A pesar de ello, creo que en el teatro que escribimos
hoy hay todavía un predominio excesivo del logos, una sobreestimación
de la lógica discursiva que afecta especialmente a la palabra
dramática, es decir, a las interacciones verbales que sustentas
las situaciones dramáticas.
Se diría que pervive una concepción
del diálogo teatral excesivamente vinculada a la literatura
propiamente dicha, es decir, a una tradición dramatúrgica
en la que la forma versificada exigía que la palabra del
personaje recurriera a todos los primores y rigores de la retórica.

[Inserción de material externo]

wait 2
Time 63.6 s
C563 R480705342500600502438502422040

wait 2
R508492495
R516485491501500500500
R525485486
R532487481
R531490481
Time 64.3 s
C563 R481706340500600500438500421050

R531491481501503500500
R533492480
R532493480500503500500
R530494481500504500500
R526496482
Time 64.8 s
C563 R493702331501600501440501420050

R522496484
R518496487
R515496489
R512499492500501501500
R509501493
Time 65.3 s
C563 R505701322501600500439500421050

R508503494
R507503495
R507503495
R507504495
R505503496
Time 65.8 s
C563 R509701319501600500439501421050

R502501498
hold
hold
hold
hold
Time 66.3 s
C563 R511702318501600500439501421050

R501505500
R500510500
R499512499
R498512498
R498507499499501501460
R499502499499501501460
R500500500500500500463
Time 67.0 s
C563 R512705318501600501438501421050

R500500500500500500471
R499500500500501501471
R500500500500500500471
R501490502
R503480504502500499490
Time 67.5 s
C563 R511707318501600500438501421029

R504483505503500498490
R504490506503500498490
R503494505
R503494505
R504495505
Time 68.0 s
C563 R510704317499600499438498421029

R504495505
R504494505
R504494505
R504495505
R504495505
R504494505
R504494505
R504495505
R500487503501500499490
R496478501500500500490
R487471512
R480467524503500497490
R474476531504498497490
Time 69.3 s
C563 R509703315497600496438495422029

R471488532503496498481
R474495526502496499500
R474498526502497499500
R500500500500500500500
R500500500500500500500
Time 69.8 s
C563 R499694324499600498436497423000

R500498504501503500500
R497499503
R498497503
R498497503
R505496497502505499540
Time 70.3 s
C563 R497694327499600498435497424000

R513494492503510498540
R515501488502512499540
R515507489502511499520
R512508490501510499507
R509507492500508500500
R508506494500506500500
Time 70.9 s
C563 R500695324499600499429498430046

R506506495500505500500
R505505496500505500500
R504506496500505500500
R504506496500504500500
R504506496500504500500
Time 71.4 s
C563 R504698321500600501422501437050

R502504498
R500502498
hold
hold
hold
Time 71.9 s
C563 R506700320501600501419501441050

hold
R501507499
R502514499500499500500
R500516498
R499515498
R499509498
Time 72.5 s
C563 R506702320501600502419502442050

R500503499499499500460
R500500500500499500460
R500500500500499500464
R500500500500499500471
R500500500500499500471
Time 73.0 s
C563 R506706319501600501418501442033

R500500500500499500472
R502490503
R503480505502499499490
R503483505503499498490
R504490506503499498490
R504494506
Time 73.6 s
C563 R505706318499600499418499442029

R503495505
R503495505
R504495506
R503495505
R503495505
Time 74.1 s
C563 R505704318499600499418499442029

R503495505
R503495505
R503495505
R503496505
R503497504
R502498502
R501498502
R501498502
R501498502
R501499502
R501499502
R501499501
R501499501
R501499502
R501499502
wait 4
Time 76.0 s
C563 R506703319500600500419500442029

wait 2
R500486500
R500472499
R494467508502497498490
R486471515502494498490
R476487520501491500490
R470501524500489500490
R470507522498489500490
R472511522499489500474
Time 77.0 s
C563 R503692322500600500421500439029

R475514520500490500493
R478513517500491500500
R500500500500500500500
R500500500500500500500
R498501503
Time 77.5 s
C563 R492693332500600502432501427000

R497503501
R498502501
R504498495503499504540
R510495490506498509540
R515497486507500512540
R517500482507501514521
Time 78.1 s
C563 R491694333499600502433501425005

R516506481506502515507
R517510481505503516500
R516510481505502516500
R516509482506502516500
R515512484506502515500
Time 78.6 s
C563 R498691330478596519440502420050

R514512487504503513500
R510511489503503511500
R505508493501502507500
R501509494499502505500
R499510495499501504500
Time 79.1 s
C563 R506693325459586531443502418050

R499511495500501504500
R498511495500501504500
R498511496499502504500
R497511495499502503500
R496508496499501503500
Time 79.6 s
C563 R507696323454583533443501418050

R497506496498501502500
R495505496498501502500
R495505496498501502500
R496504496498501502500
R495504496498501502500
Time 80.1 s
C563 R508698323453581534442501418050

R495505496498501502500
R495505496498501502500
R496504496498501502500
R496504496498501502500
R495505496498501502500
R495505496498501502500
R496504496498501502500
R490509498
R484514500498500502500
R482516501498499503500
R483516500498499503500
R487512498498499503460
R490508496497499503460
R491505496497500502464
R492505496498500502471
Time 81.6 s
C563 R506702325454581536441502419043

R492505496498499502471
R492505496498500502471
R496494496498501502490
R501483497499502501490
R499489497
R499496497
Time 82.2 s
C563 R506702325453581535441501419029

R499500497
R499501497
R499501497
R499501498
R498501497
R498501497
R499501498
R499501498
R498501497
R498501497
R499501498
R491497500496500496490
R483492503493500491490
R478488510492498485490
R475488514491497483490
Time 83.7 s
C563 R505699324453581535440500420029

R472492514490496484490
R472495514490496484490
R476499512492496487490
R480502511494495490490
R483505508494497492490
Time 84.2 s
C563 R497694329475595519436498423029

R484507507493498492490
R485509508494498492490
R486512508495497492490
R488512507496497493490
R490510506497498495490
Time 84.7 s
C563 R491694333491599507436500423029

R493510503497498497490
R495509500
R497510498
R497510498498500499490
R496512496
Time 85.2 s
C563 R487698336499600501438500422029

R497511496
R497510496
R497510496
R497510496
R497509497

Y al derivar el teatro hacia el realismo, pese a su pretensión
de reproducir el funcionamiento de la realidad, sigue no obstante
persistiendo un uso retórico del lenguaje, manifestado sobre
todo en ese logocentrismo que otorga a los diálogos la propiedad
y la competencia comunicativa que la literatura ha tenido
tradicionalmente como ideal y modelo.
Aunque podría señalarse la obra precursora
de autores como Strindberg, Wedekind y, desde luego, Chéjov,
en el proceso de cuestionamiento de esa palabra plena, transparente
y eficaz, hemos de esperar hasta Beckett para encontrar
una radical y sistemática demolición del logocentrismo
y de su correlato dramático, la forma congruente y transparente
de la piece bien faite.
En un texto poco conocido salvo por los especialistas-,
la llamada carta alemana, que Beckett escribió
en 1937 a su amigo Axel Kaun rehusando traducir unos poemas, tras
expresar las crecientes dificultades que tiene para escribir
en buen inglés, afirma que la gramática y el
estilo se han convertido en algo tan incongruente como el
traje de baño victoriano o la calma imperturbable de un verdadero
gentleman. Y afirma más adelante:
Ya que no podemos eliminar el lenguaje de
una vez, deberíamos al menos no omitir nada que pueda contribuir
a su descrédito. Abrir en él boquetes, un o tras otro,
hasta que aquello que se esconde detrás (sea algo o nada)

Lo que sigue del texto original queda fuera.